“No boat to-morrow, madam,” said the Colonel. “You will, I am sure, be forced to content yourself at Corbin Hall for some days yet.”

“I content myself perfectly,” replied Madame de Fonblanque, with ready grace; “but one must be careful not to take advantage of so much generosity as yours.”

When she was alone in the same old-fashioned bed-room that Farebrother had occupied, enjoying, as he had done, the sparkling wood-fire, she reflected gratefully upon the goodness of these refined and simple-minded people—but she also reflected with much bitterness upon the extremely slim prospect of her getting any money from Mr. Romaine. She had fully counted upon his dread of ridicule, his fear of publicity, to induce him to hand over a considerable sum of money; but she had not in the least counted upon what she considered his truly diabolical offer to come up to his word. To marry Mr. Romaine!

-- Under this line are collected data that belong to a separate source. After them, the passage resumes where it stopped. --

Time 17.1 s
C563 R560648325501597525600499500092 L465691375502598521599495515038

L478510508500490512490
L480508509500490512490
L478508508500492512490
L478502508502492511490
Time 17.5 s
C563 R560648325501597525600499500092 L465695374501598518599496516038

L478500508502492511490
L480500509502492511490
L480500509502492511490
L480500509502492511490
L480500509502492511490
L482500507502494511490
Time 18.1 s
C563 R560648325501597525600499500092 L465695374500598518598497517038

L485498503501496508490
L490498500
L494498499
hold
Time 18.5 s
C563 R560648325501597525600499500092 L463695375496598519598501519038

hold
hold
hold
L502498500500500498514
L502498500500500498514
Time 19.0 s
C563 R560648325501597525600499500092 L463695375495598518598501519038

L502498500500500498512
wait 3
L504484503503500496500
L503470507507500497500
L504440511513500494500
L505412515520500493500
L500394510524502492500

She could have brought herself to it, reflecting that he could not live forever; but those few words he whispered to her showed her that it was out of her power to get any money at his death. She believed what he told her—it was so thoroughly characteristic of him—and she would by no means risk the horrors of marrying this embodied whim with that probability hanging over her. She turned it over and over in her mind, wearily, until past midnight, when she tossed to and fro until the gray dawn shone upon the snow-covered world.

But Mr. Romaine suffered from more than sleeplessness that night. The Chessinghams guessed from the accounts given by the servants of the strange visitor that Madame de Fonblanque had turned up miraculously with Colonel Corbin, and after a short interview with Mr. Romaine had disappeared. They knew all about the old report that Mr. Romaine had been very marked in his attentions at one time to the pretty widow and Chessingham shrewdly guessed very near the truth concerning her visit, which truth convulsed him with laughter.

“It is the most absurd thing,” he said to his wife and Ethel Maywood, in their own sitting-room that night. “No doubt the old fellow has some entanglement with her, and finding widows a little more difficult to impose upon than guileless maidens, he’s been trapped in some way.”

“And serves him right,” said Mrs. Chessingham, with energy. “I know he’s kind to us, Reggie—but—was there ever such another man as Mr. Romaine, do you think?”

“The Lord be praised, no,” answered Chessingham. “And he is not only mentally and morally different from any man I ever saw, but physically, too. I swear, after having been his doctor for two years, I don’t know his constitution yet. He will describe to me the most contradictory symptoms. He will profess to take a prescription and apparently it will have just the opposite effect from that intended. Sometimes I have asked myself if he has not, all the time, some disease that he rigorously conceals from me, and he simply uses these subterfuges to deceive me.”

“Anything is possible with Mr. Romaine,” said Ethel quietly. “And yet—he is the most generous of men. Our own father was not half so free with his money to us as Mr. Romaine is. And he seems to shrink from the least acknowledgment of it. How many men, do you think, would allow a doctor to carry his wife and sister-in-law around with him as he does, and do everything for us, as if we were the most valued friends and guests?”

“Oh, Romaine isn’t a bad man, so much as a perverse one,” replied Chessingham, lightly, “and he is a tremendously interesting one.”

At that very moment, Mr. Romaine was in the condition that any man but himself would have called for a doctor—but not for worlds would he have allowed Chessingham to see him then. He understood his own case perfectly—and the one human being near him that was in his confidence was Bridge.